Because you gave cost as a downside of doing so, with no upside mentioned. So I figured they wouldn't want them,
We're talking about cost. I gave an example of cost. Cost has nothing to do with wanting a family. Plenty of people have children without considering the cost.
[...] the topic was that 50,000 means cardboard box [...]
So my home is a "cardboard box" because it doesn't fit the norm of a Silicon Valley McMansion? Pfft... You sound like my brother who complained about my father moving out of a two-bedroom house after our mother passed away, got rid of everything, bought a trailer home for $10,000 and lived in a trailer park for $400 per month. He couldn't understand why anyone would want to live BELOW their means.
Every job I've had in the area, $50k is what we pay people when we allow them to take the plastic protector off the sharp edge of the butter knives in the company kitchen.
Unicorn companies tend to overpay for talent, like paying kitchen workers well above minimum wage. One company spent $25,000 per employee on perks.
It's junior level pay.
Since I'm working on a government IT contract, $50K is the national average. My subcontractor has my job title as Senior System Administrator. I've been trying to getting a cost of living adjustment for $100K per year. But the contracting officer is reluctant to do so since the SF and NYC folks will want a COLA.
Or Uber-driver pay.
Uber drivers make a little more than minimum wage.

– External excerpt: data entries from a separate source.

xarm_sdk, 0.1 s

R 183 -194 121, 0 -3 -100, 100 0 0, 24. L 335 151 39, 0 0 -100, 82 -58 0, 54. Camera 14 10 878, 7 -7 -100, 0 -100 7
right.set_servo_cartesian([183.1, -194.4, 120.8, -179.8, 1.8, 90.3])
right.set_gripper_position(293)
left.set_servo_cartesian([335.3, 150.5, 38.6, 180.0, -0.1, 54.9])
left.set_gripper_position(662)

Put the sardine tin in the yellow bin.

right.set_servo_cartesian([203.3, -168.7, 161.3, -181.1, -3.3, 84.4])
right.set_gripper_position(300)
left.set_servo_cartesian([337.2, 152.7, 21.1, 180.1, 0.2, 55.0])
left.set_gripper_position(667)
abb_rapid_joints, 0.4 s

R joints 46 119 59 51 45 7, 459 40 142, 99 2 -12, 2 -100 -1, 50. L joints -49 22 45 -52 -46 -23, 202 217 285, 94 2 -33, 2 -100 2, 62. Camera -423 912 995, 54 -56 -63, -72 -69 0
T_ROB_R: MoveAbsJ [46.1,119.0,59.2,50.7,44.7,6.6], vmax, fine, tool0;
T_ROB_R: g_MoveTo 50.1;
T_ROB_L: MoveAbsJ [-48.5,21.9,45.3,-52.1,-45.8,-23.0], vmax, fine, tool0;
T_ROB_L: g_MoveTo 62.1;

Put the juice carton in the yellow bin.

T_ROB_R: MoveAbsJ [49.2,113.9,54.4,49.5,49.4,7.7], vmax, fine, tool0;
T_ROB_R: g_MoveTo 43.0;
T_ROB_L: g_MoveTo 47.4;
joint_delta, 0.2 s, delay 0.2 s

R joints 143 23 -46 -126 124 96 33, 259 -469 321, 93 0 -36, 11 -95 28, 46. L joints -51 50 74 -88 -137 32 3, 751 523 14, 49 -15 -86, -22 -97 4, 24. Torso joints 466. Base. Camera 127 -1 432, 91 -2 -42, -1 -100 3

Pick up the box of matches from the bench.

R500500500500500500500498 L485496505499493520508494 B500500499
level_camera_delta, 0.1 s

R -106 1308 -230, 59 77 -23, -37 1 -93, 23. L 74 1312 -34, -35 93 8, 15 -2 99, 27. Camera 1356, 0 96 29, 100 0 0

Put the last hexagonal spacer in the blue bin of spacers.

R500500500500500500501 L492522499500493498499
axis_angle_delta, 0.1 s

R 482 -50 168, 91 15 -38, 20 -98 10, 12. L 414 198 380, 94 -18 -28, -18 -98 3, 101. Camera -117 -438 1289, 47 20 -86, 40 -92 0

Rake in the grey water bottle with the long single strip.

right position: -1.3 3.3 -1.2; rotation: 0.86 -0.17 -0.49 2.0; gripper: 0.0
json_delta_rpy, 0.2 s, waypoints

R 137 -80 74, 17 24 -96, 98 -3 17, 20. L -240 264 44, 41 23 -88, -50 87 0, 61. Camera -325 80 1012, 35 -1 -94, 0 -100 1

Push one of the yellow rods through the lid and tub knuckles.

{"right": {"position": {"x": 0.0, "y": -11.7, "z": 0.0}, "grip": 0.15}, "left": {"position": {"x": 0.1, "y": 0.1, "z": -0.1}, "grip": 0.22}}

http://time.com/money/3678389/uber-drivers-wages/
I know for a fact there are homeless people in the streets bringing home more than that.
During the Great Recession, a panhandler on a particular street corner in San Francisco made $85 per hour.
Seriously dude, it might be worth reevaluating where your career is.
Seriously, dude, your apple and oranages comparisons sucks.
As a software engineer I made that right out of college, and that was 20 years ago.
I've always love it when someone rolls out the CS argument ("kids today make that kind of money right out of college"). Except that I spent eight years in Special Ed (misdiagnosed, of course), never went to high school, and got two associate degrees, A.A. in General Ed (1994) and A.S. in Computer Programming (2007). The only kind of work I can do in the tech industry is digging virtual trenches.
Today I am easily making 3x that (not counting my 12% yearly bonus), and I am in Utah.
You must feel really bad that kids make that kind of money right out of college.
You are some kind of terrible or just plain complacent. Neither should be held in high regard.
Does your comment have a point that makes sense?
That title reads like a real estate ad to get Millennials to move there.
Obviously you are free to not want a family. Just as others are free to want a family.
What makes you think I have a choice about having a family?
You are screwed if everybody doesn't want a family though, so luckily there are others willing to earn more money than you (relative to their cost of living location) and have children to prop up our economic system that relies on growth.
We're all screwed in 2030 when the baby boomers are retired and outnumber workers (tax base), Social Security/Medicare will consume two-thirds of the federal budget, and taxes will have to go way up to pay for everything else.
That's funny, since 1466/month on 50000/year is into the "can't afford" range [...]
I'm not sure why some would consider that the "can't afford" range. At $50K per year, I'm putting 20% away in savings.